Thursday, February 22, 2018
Sixth Circuit Strikes Tennessee's Discriminatory Retail Alcohol License Law
The Sixth Circuit ruled in Byrd v. Tennessee Wine & Spirits Retailers Ass'n that a state law requiring two-year state residency--and ten-year residency for renewal--for a retailer-alcoholic-beverage license violated the Dormant Commerce Clause.
The ruling, with a partial concurrence and partial dissent, further exposes tensions between the Commerce Clause and the Twenty-First Amendment in the Court's treatment of discriminatory state alcohol regulations.
Tennessee's law says that alcohol retailers have to have a license. In order to get one, they have to show that an individual retailer was a state resident for two years, or that a corporate retailer was completely owned by two-year residents. The residency requirement shoots up to ten years for license renewals.
The Sixth Circuit struck the requirements. The court said that the requirements were facially discriminatory against out-of-state economic interests, and that the state failed to show that nondiscriminatory alternative regulations could achieve the state's goals of protecting the health, safety, and welfare of state residents and using a higher level of oversight and control over liquor retailers.
The court noted a split in the circuits as to the interplay between the Commerce Clause and the Twenty-First Amendment under Bacchus Imports v. Dias and Granholm v. Heald. The ruling deepens that split.

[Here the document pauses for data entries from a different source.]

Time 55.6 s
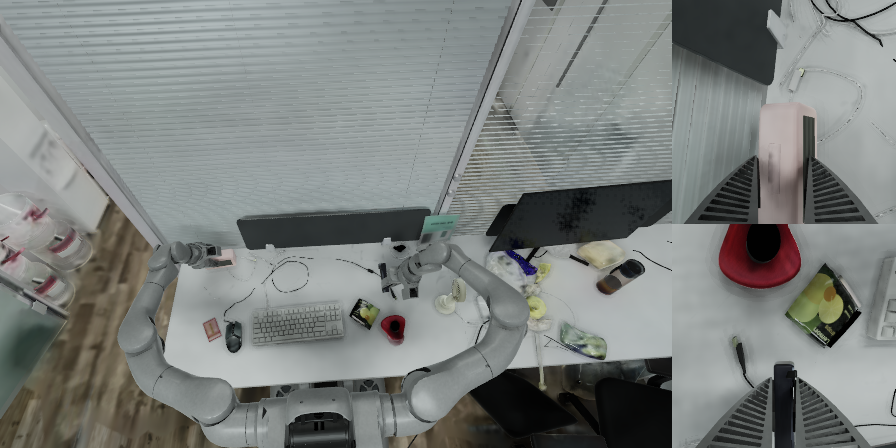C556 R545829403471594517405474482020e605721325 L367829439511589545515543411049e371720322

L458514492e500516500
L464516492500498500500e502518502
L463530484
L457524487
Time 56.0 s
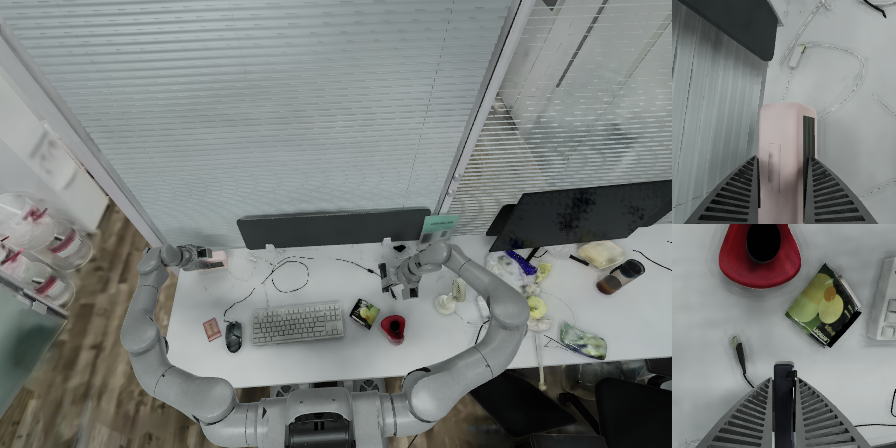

Judge Sutton argued in partial dissent that "these modest requirements" were supported by "the text of the Twenty-first Amendment, the original understanding of that provision's relationship to the Commerce Clause, modern U.S. Supreme Court precedent, and a recent Eighth Circuit decision." Judge Sutton agreed with the majority, however, as to the application of the two-year residency requirement to 100% of a retailer's stockholders and as to the ten-year residency requirement for a renewal.